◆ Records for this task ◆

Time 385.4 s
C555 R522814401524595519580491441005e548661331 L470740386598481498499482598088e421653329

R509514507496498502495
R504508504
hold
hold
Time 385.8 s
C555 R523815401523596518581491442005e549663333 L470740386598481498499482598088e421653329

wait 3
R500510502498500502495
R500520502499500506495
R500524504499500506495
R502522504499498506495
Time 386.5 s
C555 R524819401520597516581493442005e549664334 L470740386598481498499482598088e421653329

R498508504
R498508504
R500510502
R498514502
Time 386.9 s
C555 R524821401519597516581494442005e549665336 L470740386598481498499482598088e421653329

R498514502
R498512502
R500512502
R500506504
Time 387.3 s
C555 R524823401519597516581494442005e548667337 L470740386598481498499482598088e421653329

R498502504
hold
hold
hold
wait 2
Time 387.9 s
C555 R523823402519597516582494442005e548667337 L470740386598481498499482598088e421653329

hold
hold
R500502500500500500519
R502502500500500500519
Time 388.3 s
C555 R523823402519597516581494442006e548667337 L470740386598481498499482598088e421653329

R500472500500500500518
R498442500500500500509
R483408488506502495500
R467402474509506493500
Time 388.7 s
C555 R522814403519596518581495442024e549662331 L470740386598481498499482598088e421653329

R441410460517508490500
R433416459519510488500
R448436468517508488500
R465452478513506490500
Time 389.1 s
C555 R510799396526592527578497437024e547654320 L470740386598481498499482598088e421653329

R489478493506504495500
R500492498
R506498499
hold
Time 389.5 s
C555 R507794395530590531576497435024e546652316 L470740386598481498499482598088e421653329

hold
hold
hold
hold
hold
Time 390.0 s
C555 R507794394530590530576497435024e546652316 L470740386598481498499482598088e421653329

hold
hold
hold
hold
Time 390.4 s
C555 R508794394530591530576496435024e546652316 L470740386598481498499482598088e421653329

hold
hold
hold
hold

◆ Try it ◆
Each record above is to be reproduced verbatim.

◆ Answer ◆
Time 385.4 s
C555 R522814401524595519580491441005e548661331 L470740386598481498499482598088e421653329

R509514507496498502495
R504508504
hold
hold
Time 385.8 s
C555 R523815401523596518581491442005e549663333 L470740386598481498499482598088e421653329

wait 3
R500510502498500502495
R500520502499500506495
R500524504499500506495
R502522504499498506495
Time 386.5 s
C555 R524819401520597516581493442005e549664334 L470740386598481498499482598088e421653329

R498508504
R498508504
R500510502
R498514502
Time 386.9 s
C555 R524821401519597516581494442005e549665336 L470740386598481498499482598088e421653329

R498514502
R498512502
R500512502
R500506504
Time 387.3 s
C555 R524823401519597516581494442005e548667337 L470740386598481498499482598088e421653329

R498502504
hold
hold
hold
wait 2
Time 387.9 s
C555 R523823402519597516582494442005e548667337 L470740386598481498499482598088e421653329

hold
hold
R500502500500500500519
R502502500500500500519
Time 388.3 s
C555 R523823402519597516581494442006e548667337 L470740386598481498499482598088e421653329

R500472500500500500518
R498442500500500500509
R483408488506502495500
R467402474509506493500
Time 388.7 s
C555 R522814403519596518581495442024e549662331 L470740386598481498499482598088e421653329

R441410460517508490500
R433416459519510488500
R448436468517508488500
R465452478513506490500
Time 389.1 s
C555 R510799396526592527578497437024e547654320 L470740386598481498499482598088e421653329

R489478493506504495500
R500492498
R506498499
hold
Time 389.5 s
C555 R507794395530590531576497435024e546652316 L470740386598481498499482598088e421653329

hold
hold
hold
hold
hold
Time 390.0 s
C555 R507794394530590530576497435024e546652316 L470740386598481498499482598088e421653329

hold
hold
hold
hold
Time 390.4 s
C555 R508794394530591530576496435024e546652316 L470740386598481498499482598088e421653329

hold
hold
hold
hold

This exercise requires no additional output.